Funded by the Dick Vitale Pediatric Cancer Research Fund in partnership with Mat Ishbia and Justin Ishbia
Years of cancer research have shown that combining therapies that work differently virtually always works better than when therapies are used alone. New medications are being discovered that change the way that genes are turned on and off. At this same time, treatments are also being developed that use the body’s own immune cells to find and attack cancers. Both of these treatments have been shown to work alone on specific cancers. But each have known limits. We are asking whether combining these treatments will result in a new approach to fight two aggressive cancers: Ewing sarcoma and osteosarcoma. We predict that combining these treatments will result in an effective and well tolerated therapy.
Funded by the Dick Vitale Pediatric Cancer Research Fund in partnership with Mat Ishbia and Justin Ishbia
Childhood cancer remains the leading cause of death from disease in children in high-income countries. Our lab has used cutting-edge technologies to hunt for new drug targets in high-risk pediatric cancers.
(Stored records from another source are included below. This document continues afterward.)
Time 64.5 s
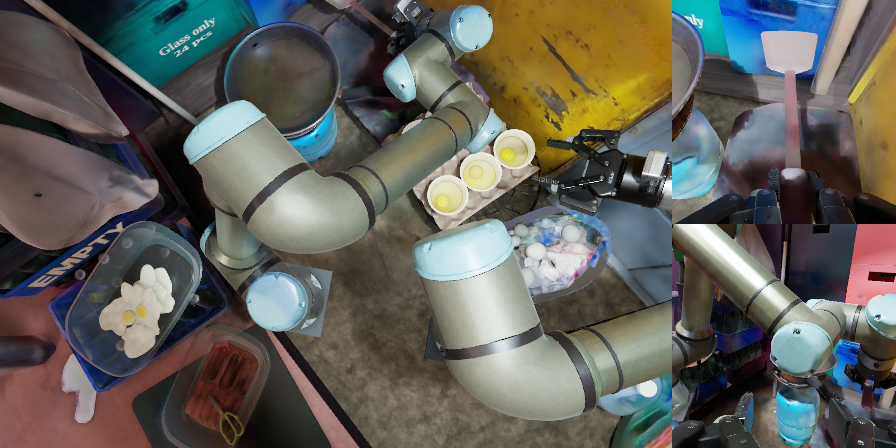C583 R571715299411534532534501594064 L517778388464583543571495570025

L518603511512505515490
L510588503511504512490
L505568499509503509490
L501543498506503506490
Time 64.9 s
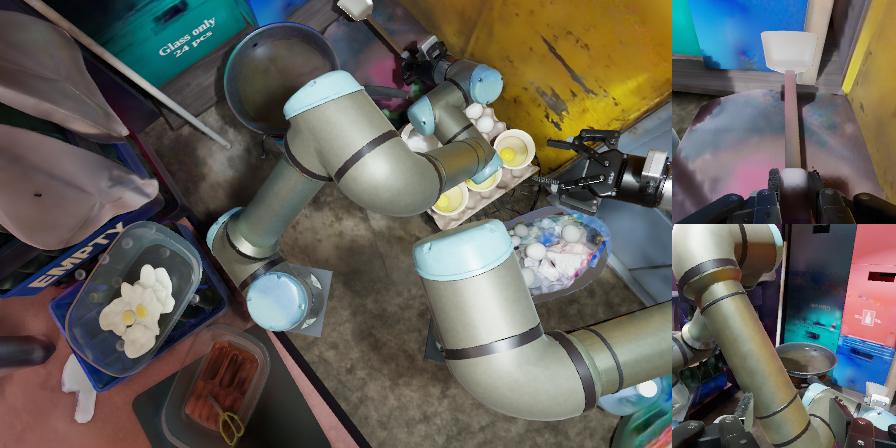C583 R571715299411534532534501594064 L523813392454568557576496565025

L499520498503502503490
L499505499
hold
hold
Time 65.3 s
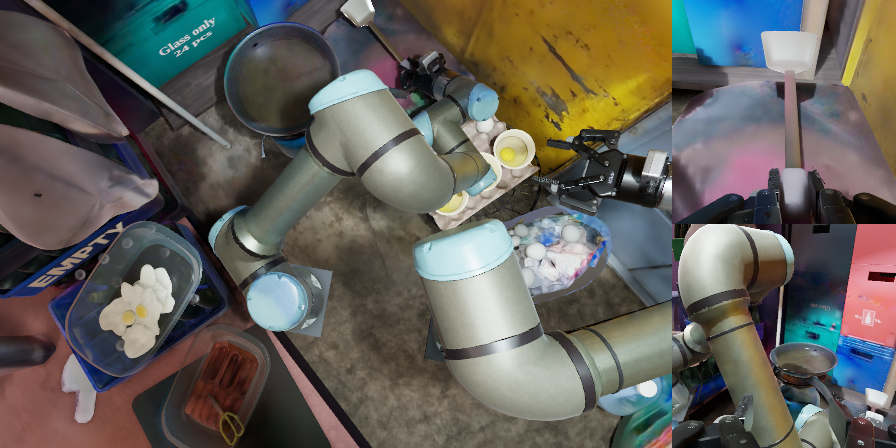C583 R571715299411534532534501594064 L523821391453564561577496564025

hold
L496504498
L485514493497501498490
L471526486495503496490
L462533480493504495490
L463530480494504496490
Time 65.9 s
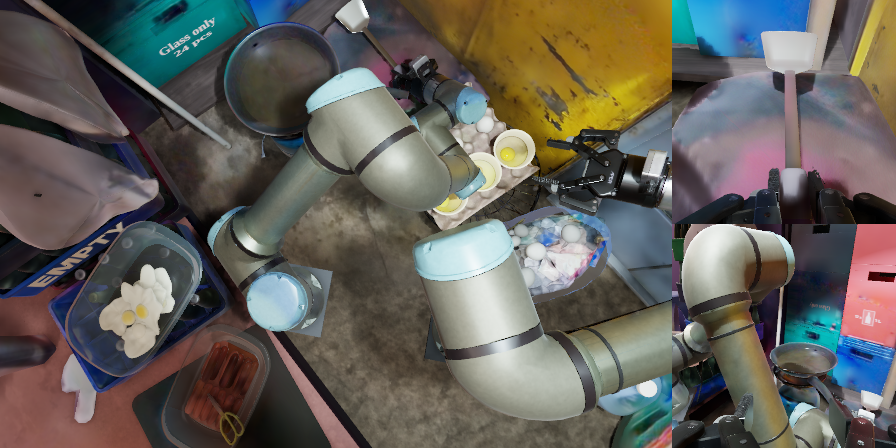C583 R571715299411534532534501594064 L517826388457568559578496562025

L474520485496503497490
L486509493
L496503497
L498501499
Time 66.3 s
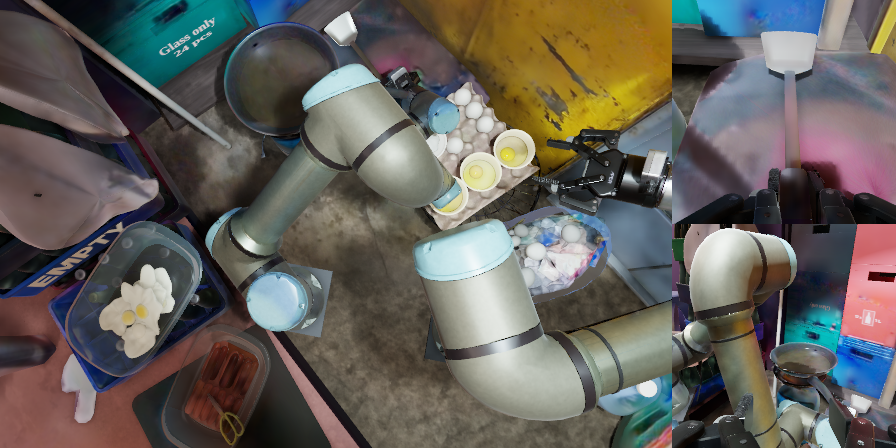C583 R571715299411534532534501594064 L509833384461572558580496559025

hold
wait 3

In neuroblastoma, a common pediatric solid tumor, we discovered a new potential therapeutic target. Drugs have been developed against this target, but they have not been tested in neuroblastoma. In this proposal, we will perform the critical testing of these drugs in high-risk neuroblastoma models in the lab. We will also determine why neuroblastoma cells depend on this target for survival. It is our long-term goal to develop clinical trials testing these drugs in children with high-risk neuroblastoma.
Ovarian cancer (OC) is the most lethal gynecologic cancer in the US. Unfortunately, the majority suffer relapse. Patients with recurrent platinum-resistant OC respond poorly to chemotherapy.
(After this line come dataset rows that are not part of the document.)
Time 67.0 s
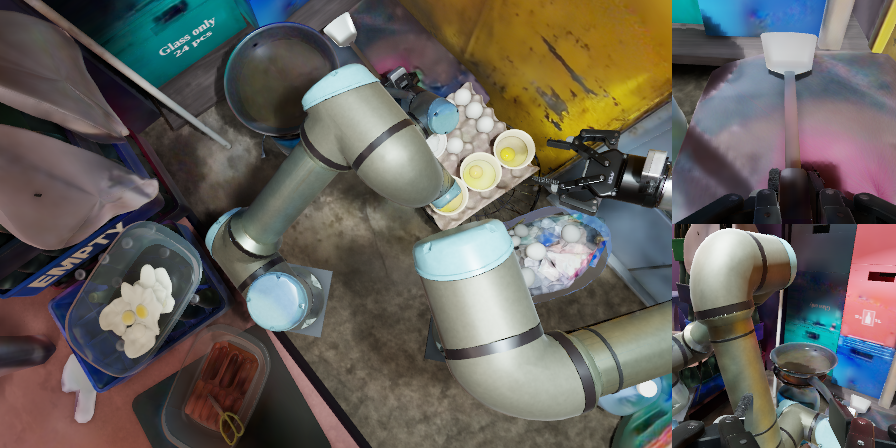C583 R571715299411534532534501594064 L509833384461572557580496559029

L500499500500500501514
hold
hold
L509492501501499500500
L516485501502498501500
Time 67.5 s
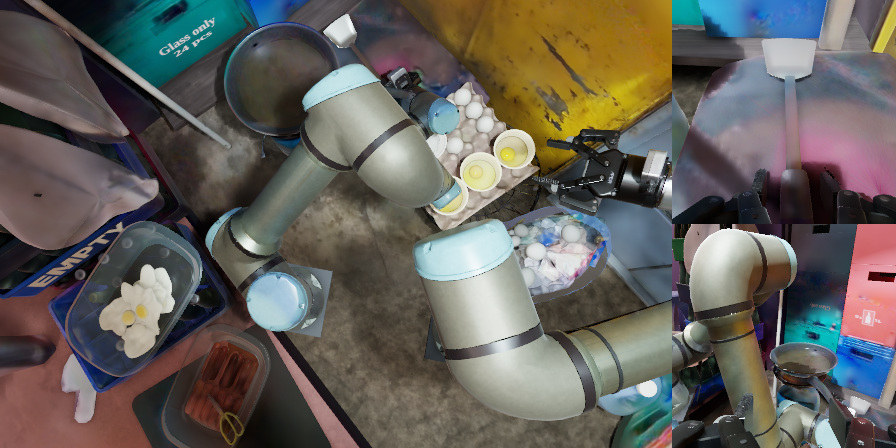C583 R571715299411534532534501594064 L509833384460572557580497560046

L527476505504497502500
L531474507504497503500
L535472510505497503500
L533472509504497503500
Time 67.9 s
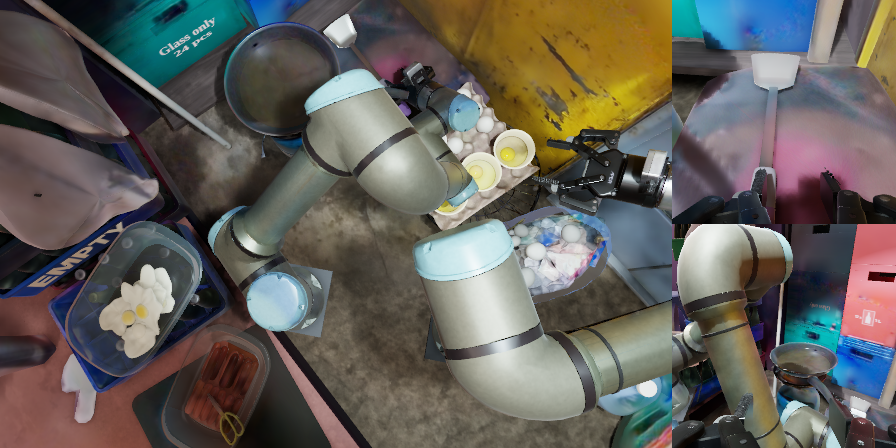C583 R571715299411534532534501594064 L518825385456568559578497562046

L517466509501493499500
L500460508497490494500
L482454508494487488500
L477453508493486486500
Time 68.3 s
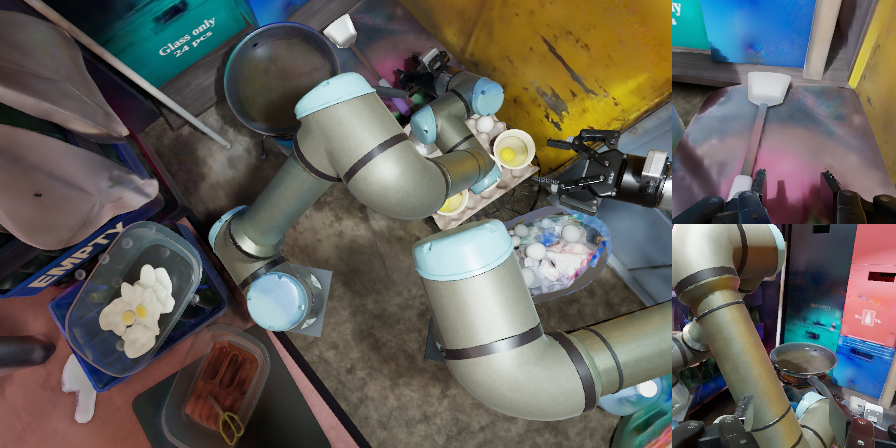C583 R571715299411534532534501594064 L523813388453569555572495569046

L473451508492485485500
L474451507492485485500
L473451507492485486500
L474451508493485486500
Immunotherapy with immune checkpoint inhibition (ICI) has emerged as a promising therapy in several cancers. Unfortunately, only small fraction (10-15%) of patients with OC do benefit from immunotherapy. Therefore, effective strategies are warranted to improve the overall benefit of immunotherapy in OC. Targeting immunosuppressive factors within the tumor immune microenvironment (TME) represents an attractive approach. Our focus in this proposal is on tumor-associated macrophages in OC.
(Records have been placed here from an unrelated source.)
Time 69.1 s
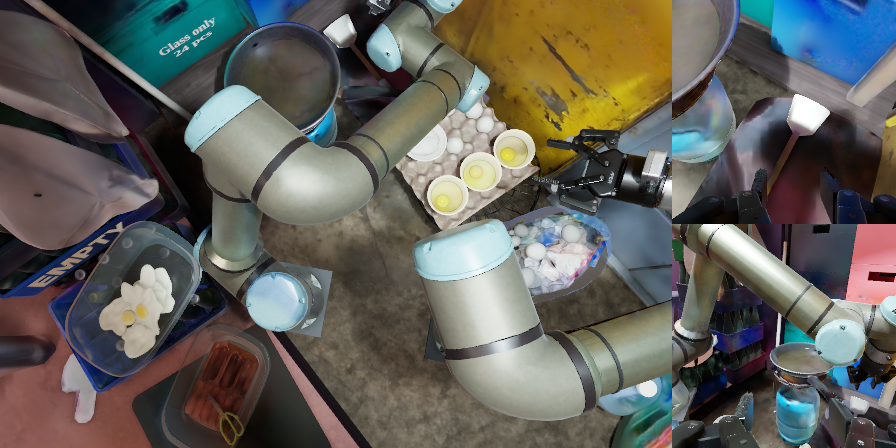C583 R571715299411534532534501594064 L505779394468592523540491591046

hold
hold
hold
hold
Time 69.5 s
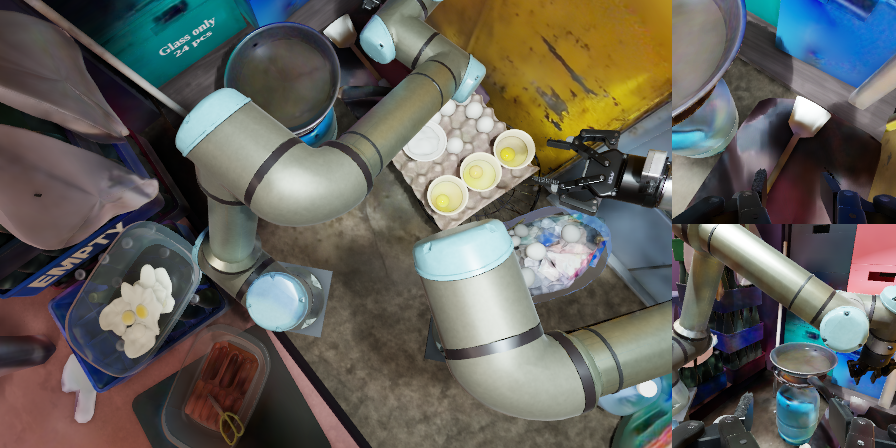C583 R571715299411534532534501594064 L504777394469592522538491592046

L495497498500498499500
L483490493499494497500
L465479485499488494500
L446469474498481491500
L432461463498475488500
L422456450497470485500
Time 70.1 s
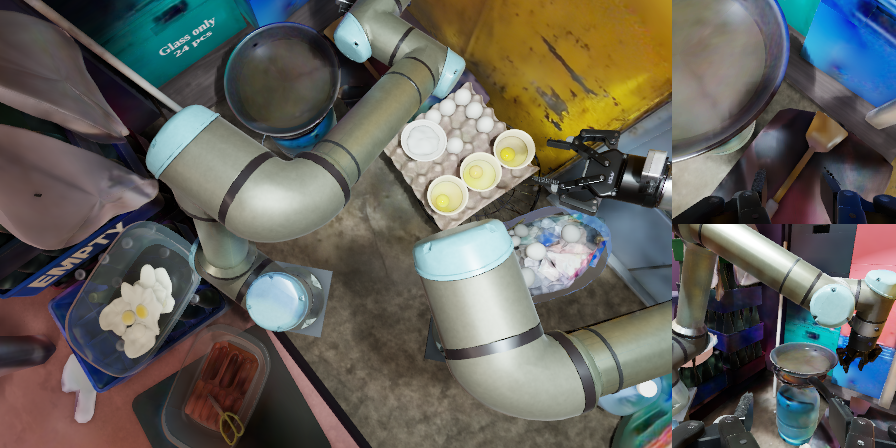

Macrophages with a specific ‘suppressor’ phenotype (M2 subtype) within TME play a significant role in promoting an immunosuppressive environment and in mediating therapy resistance. These cells are the most prominent cells in OC. However, another phonotype (M1 subtype) provides a favorable pro-inflammatory TME and enhances the immune response. Targeting macrophages and switching their phenotype from M2 to M1 is potentially promising approach that has not been investigated thoroughly before. In this study, we propose to target them with two strategies: Targeted inhibition of the transforming growth factor-beta (TGF-beta) receptor and CD47 inhibition.